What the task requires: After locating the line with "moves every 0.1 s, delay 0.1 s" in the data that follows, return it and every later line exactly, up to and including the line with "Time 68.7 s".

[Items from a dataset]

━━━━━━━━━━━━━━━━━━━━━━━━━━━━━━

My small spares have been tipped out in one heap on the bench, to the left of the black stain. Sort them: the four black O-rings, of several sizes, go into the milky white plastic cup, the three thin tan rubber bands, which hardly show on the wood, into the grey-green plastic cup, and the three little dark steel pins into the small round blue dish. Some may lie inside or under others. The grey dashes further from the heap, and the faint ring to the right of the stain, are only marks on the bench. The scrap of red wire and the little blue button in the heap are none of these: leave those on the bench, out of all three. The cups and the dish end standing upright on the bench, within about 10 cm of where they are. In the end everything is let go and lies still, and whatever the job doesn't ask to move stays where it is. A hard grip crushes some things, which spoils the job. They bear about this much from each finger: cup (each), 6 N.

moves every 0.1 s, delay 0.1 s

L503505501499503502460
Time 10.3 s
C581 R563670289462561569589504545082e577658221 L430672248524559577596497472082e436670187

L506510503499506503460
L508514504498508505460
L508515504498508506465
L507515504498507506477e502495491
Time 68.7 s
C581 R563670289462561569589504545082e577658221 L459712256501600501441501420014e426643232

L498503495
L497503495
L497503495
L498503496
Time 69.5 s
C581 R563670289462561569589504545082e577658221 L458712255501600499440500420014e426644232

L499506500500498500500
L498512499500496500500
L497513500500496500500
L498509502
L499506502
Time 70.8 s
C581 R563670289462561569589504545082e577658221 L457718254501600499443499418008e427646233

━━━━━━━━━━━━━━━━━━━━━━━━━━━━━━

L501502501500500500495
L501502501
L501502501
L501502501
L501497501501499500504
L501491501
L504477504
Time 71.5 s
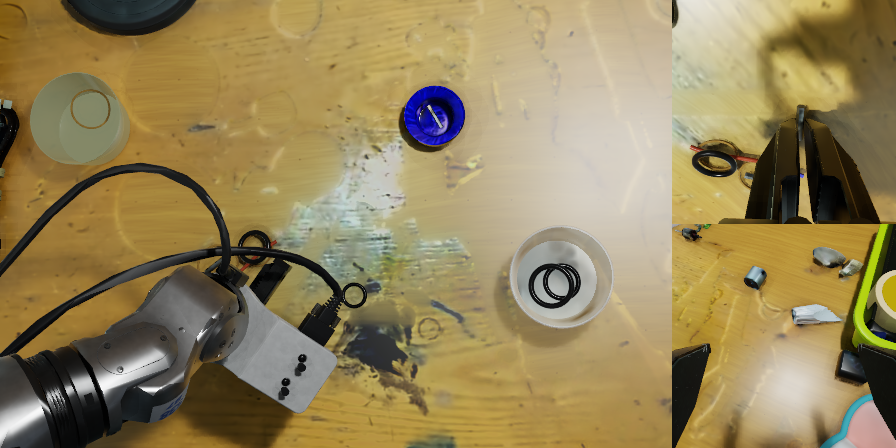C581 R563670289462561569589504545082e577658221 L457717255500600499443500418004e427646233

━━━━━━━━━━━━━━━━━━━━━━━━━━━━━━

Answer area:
moves every 0.1 s, delay 0.1 s

L503505501499503502460
Time 10.3 s
C581 R563670289462561569589504545082e577658221 L430672248524559577596497472082e436670187

L506510503499506503460
L508514504498508505460
L508515504498508506465
L507515504498507506477e502495491
Time 68.7 s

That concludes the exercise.